Уночі зрадники ввели царські війська на середину майдану, й ті накинулися на сонних козаків. Потім почалося знищення жителів Батурина. Козаки і батуринці в перехресному вогні відчайдушно, геройськи боронилися. Військо московське палило й грабувало місто, ґвалтувало і вбивало жінок. Згодом пожежа несамовитим полум'ям охопила місце різні і грабунку. Меншиков дав наказ не щадити нікого й убивати навіть дітей. «Вибив усіх їх до ноги, не милуючи ні статі, ні віку, ні самих молочних немовлят», — писав автор «Історії русів». Козаки, які потрапили в полон, особливо старшини, були по-варварськи закатовані. Сам Меншиков із катами вішав і мучив людей. «Звичайна кара була для них живцем четвертувати, колесувати і на палю вбивати, а далі вигадано нові роди тортур, що саму уяву жахали». Один із сучасників свідчив: «Всі жителі перерізані — се звичай нелюдських московитів. Меншиков звелів прив'язати до дощок трупи начальних козацьких людей і пустити по річці Сейм, щоб вони подали звістку іншим про погибель Батурина». Виловлювати та ховати жертви під загрозою смертної кари було суворо заборонено».

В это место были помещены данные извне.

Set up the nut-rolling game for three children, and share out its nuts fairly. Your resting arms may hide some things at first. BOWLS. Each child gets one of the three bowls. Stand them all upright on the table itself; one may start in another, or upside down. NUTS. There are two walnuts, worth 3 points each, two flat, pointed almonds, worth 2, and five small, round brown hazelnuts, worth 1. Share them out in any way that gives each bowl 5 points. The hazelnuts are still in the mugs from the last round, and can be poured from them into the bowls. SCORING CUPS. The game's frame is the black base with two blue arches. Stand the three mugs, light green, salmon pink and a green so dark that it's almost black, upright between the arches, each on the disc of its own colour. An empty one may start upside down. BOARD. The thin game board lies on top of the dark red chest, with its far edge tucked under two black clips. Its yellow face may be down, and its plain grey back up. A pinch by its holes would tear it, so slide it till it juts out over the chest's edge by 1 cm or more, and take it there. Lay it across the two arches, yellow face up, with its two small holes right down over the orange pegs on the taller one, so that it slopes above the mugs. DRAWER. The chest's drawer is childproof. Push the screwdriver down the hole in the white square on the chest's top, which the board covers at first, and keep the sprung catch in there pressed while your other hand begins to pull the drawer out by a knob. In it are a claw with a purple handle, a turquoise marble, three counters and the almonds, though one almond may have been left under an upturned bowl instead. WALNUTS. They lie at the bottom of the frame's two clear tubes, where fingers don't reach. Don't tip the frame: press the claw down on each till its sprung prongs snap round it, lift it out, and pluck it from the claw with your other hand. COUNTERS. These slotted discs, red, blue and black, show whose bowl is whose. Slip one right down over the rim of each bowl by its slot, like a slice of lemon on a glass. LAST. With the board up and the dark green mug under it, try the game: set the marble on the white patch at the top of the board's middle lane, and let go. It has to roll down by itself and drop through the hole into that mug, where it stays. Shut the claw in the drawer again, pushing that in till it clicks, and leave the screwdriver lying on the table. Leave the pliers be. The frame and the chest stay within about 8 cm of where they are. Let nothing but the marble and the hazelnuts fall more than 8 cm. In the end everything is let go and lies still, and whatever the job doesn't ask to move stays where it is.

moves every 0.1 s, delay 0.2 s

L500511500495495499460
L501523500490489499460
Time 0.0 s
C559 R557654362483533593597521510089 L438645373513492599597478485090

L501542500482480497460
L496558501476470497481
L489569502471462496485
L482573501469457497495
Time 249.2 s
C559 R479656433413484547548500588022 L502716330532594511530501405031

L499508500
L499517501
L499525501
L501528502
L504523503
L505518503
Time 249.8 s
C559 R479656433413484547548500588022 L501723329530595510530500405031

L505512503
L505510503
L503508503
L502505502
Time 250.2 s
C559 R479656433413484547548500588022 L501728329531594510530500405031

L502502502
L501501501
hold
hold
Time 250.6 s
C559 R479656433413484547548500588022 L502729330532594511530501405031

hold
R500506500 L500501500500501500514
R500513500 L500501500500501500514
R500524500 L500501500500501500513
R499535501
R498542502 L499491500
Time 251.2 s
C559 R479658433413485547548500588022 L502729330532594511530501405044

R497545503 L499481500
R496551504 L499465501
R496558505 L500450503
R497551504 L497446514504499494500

Вся артилерія Мазепи (більше 70 гармат), його прапори, відзнаки, й усі дорогоцінності опинилися в руках Меншикова. Закінчуючи розповідь про страшний кривавий розгул терору Меншикова, що тривав два дні — 13 і 14 (2 и 3 ноября – Н.Г.) листопада 1708 року, про безглузде й жорстоке спалення і зруйнування Батурина, про вирізаних дітей і людей похилого віку, про знищення козацької залоги (понад 15 тисяч чоловік), автор «Історії русів» зазначав, що царські солдати руйнували навіть церкви, хоча були одновірцями з українцями. «Усе місто і всі громадські його будівлі, себто церкви і урядові будинки з їхніми архівами, арсенали і магазини із запасами з усіх кінців запалено і обернено на згарище. Тіла побитих християн та немовлят кинуто на вулицях і поза містом... Меншиков, поспішаючи з відступом і бувши чужий людяності, полишив їх на поталу птицям небесним і звірам земним, а сам, обтяжений незліченними коштовностями і скарбами міськими й національними і забравши з арсеналу 70 гармат, одійшов від міста і, переходячи околиці міські, палив і руйнував усе, що траплялося йому на дорозі, обертаючи селища народні на пустелю. Така сама доля спіткала більшу частину Малоросії. Загони війська царського, роз'їжджаючи по ній, палили й грабували геть усі оселі, без винятку, за правом війни, майже нечуваним. Малоросія довго ще курила після полум'я, що її пожирало». Впечетляет, не првда-ли? А вот так нашей, ныне почившей, кровожадной Апанович вторит её реанкорнация в Россие Т. Г. Таирова-Яковлева: - «Попытки взять хорошо укрепленный город штурмом не увенчались успехом. Тогда Александру Даниловичу удалось найти изменника, сотника И.Носа, который за хорошую награду показал подземный ход. Утром 2 ноября российские войска ворвались в Батурин. После двухчасового боя остатки гарнизона были перебиты вместе со всем гражданским населением. Всего в батуринской трагедии погибло около 15 тысяч украинцев, в том числе все женщины и дети, укрывавшиеся в замке. Современные исследования археологов рисуют страшную картину резни».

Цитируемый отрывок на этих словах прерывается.